In light of the revised information provided by Bell to correct its errors, the Commission is of the view that the trend in maintenance costs per working line is reasonable and that the analysis requested by CAC is not required.

C. Accounting Treatment for Research and Test Centre

In response to an interrogatory submitted by CAC, Bell stated that the costs of establishing the Varennes centre shared with Hydro-Québec were expensed and are therefore not relevant to the CPR. In its comments, CAC submitted that the building cost should have been capitalized because of its $680,000 magnitude and the realization of the associated benefits over several years. CAC therefore requested the Commission to provide a ruling on this matter.

In reply, Bell referred to its exposition on this venture during the review meeting and stated that the rationale for expensing the building cost was that it was not significant, that the project is jointly reviewed every five years and that, should the project terminate, the building could become Hydro-Québec property.

The Commission does not have sufficient information on the record to permit it to assess the company's accounting treatment of the building cost. Accordingly, the company is directed to file, within twenty-one days, a report providing the following:

i) a copy of the agreement between Bell and Hydro-Québec and any other documentation dealing with the disposition of the building facilities upon termination of the project;

ii) a full explanation of the reasons for expensing the building cost in this instance, given the rules concerning capitalization set out in Inquiry into Telecommunications Carriers' Costing and Accounting Procedures Phase I: Accounting and Financial Matters, Telecom Decision CRTC 78-1, 13 January 1978, Directive 14; and

iii) a copy of any report or correspondence between Bell and its external auditors on this
particular item.

The Commission notes that it is open to parties to address this matter further in the context of the current proceeding dealing with the company's revenue requirement.

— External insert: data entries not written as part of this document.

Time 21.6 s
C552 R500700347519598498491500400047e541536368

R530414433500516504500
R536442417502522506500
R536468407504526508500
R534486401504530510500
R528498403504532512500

D. Vehicle Maintenance Expenses

CAC concluded in its comments that motor vehicle expenses are higher for Bell than for B.C. Tel and therefore that B.C. Tel exercises better control over these expenses. CAC stated that it cannot accept that the large difference in maintenance costs can be attributable to differences in fleet composition and operating environments since B.C. Tel provides similar services in a rugged operating environment subject to severe weather conditions. CAC requested the Commission to direct Bell to compile and analyze, at the corporate level, motor vehicle uptime, monthly road calls per one hundred vehicles and trouble reports per one hundred vehicles.

In its reply, Bell stated that CAC's comments pertain to expense rather than capital and are therefore not relevant to the CPR proceeding. The company advised, however, that even though it does not use the same indicators as B.C. Tel, this does not indicate a failure to adequately assess and control its vehicle maintenance expenses. To support this position, the company referred to the explanation of the control process, both at the local and corporate levels, presented at the review meeting. Bell submitted that this demonstrates that its vehicle fleet is being managed effectively.

The Commission considers that assessment of the company's expenses is a matter that is appropriately addressed in the context of the current or future proceedings dealing with the company's revenue requirement and should not be dealt with in CPRs. Accordingly, CAC's request to direct Bell to compile and analyze specific data at the corporate level is denied.